Datenschutz in Deutschland

Das BUG hat ein Themenpapier zum Thema Gleichheits-und Partizipationsdatenerhebung erarbeitet, welches hier zugänglich ist.

In der Bundesrepublik ist der Datenschutz auf Bundesebene  durch das Bundesdatenschutzgesetz geregelt. Ein Urteil des Verfassungsgerichtes von 1983 bezüglich der informationellen Selbstbestimmung spezifiziert das Recht auf Datenschutz.

Das Bundesdatenschutzgesetz (BDSG) trat 1977 in Kraft und wurde seitdem mehrfach aktualisiert und fortschreitend an Richtlinien auf europäischer und globaler Ebene angepasst.

Das Bundesdatenschutzgesetz gilt sowohl für öffentliche Stellen als auch für nicht-öffentliche Stellen, wie privatwirtschaftliche Unternehmen, Gewerkschaften, Parteien, Freiberufler_innen oder Vereine. Es legt fest, unter welchen Bedingungen in der öffentlichen Verwaltung des Bundes Daten erhoben werden dürfen. Ein Rechtsakt muss eine Erhebung vorsehen und Betroffene müssen in die Erhebung sensibler Daten, wie religiöse Zugehörigkeit oder die ethnische Identität, ausdrücklich eingewilligt haben. Auch nicht-öffentliche Stellen unterliegen diesen strengen Auflagen.

Neben der Einwilligung der Betroffenen muss ein legitimer Grund zur Erhebung vorliegen, also entweder lebenswichtige oder andere wichtige Interessen müssen diese Maßnahme erfordern. Auch dürfen die Daten nur erhoben werden, wenn Betroffene die Daten selbst öffentlich gemacht haben. Neben der Erhebung bestehen ähnliche Anforderungen für die Verarbeitung und Nutzung der Daten. Diese Beschränkungen können beeinflussen oder bestimmen, ob bereits erhobene Informationen überhaupt ausgewertet werden dürfen. Wenn Daten auf unzulässige Weise erhoben wurden, ist es untersagt diese zu speichern oder auszuwerten.

1983 hat das Bundesverfassungsgericht ein zentrales Urteil zum ‚Recht auf informationelle Selbstbestimmung‘ gefällt, welches, gerade vor dem Hintergrund moderner Datenverarbeitung, den Schutz der Privatsphäre stärken sollte. Dieses Urteil gibt Einzelnen die Befugnis die Preisgabe und Verwendung personenbezogener Daten selbst zu bestimmen, also zu entscheiden wann und in welchem Umfang persönliche Gegebenheiten preisgegeben werden. Dazu zählt auch, dass Personen unter dem Grundsatz der Freiwilligkeit die Angabe verweigern dürfen und somit keine Auskunft geben müssen. Das Recht auf informationelle Selbstbestimmung wird als Grundrecht gesehen. Es wird im Grundgesetz zwar nicht explizit erwähnt, wurde aber aus dem Grundgesetz (GG) abgeleitet. Es ist eine besondere Ausprägung des allgemeinen Persönlichkeitsrechts und der Handlungsfreiheit (Art. 2 Abs. 1 GG) und der Menschenwürde (Art. 1 Abs. 1 GG) und genießt Verfassungsrang. Die Begriffe ‚Datenschutz‘ und ‚Recht auf informationelle Selbstbestimmung‘ werden in Deutschland synonym verwendet.

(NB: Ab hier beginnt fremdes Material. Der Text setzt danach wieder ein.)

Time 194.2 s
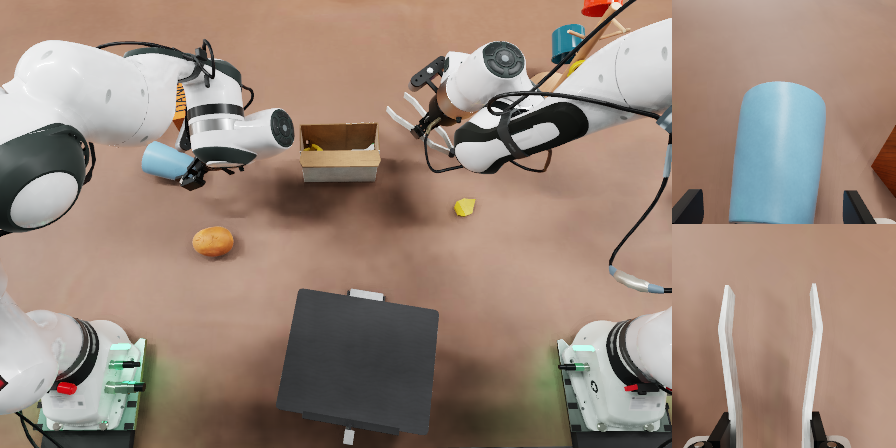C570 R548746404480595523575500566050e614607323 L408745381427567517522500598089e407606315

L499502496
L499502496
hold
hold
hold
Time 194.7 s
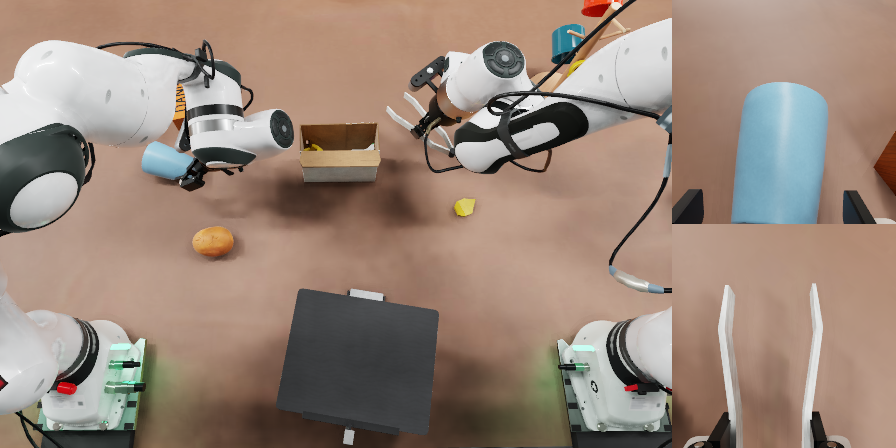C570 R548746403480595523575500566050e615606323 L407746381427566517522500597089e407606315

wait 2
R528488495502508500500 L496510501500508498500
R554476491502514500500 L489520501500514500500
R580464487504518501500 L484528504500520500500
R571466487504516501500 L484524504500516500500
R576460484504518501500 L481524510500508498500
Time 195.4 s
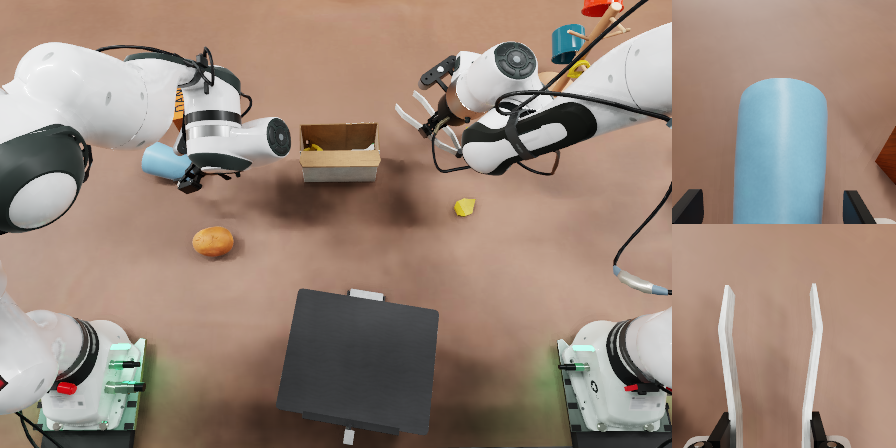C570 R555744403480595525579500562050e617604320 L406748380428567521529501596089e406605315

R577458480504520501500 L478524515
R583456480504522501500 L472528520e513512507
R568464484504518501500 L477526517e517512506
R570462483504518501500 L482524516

Die Landesdatenschutzgesetze der Bundesländer gelten für die jeweilige Landesverwaltung, also Landesbehörden und Kommunalverwaltungen, und legen insbesondere die Rechtsstellung der jeweiligen Landesbeauftragten für Datenschutz fest.

Gleichwohl ein solider rechtlicher Rahmen besteht, um persönliche und sensible Daten zu schützen, muss in der Bundesrepublik davon ausgegangen werden, dass nicht ausnahmslos innerhalb dieses Rahmens verfahren wird. Beispielsweise wurde 2005 bekannt, dass bei der Polizei in mehreren Bundesländern eine Software Einsatz fand, die auch die sexuelle Orientierung von Verdächtigten, ohne deren Wissen, erfasste.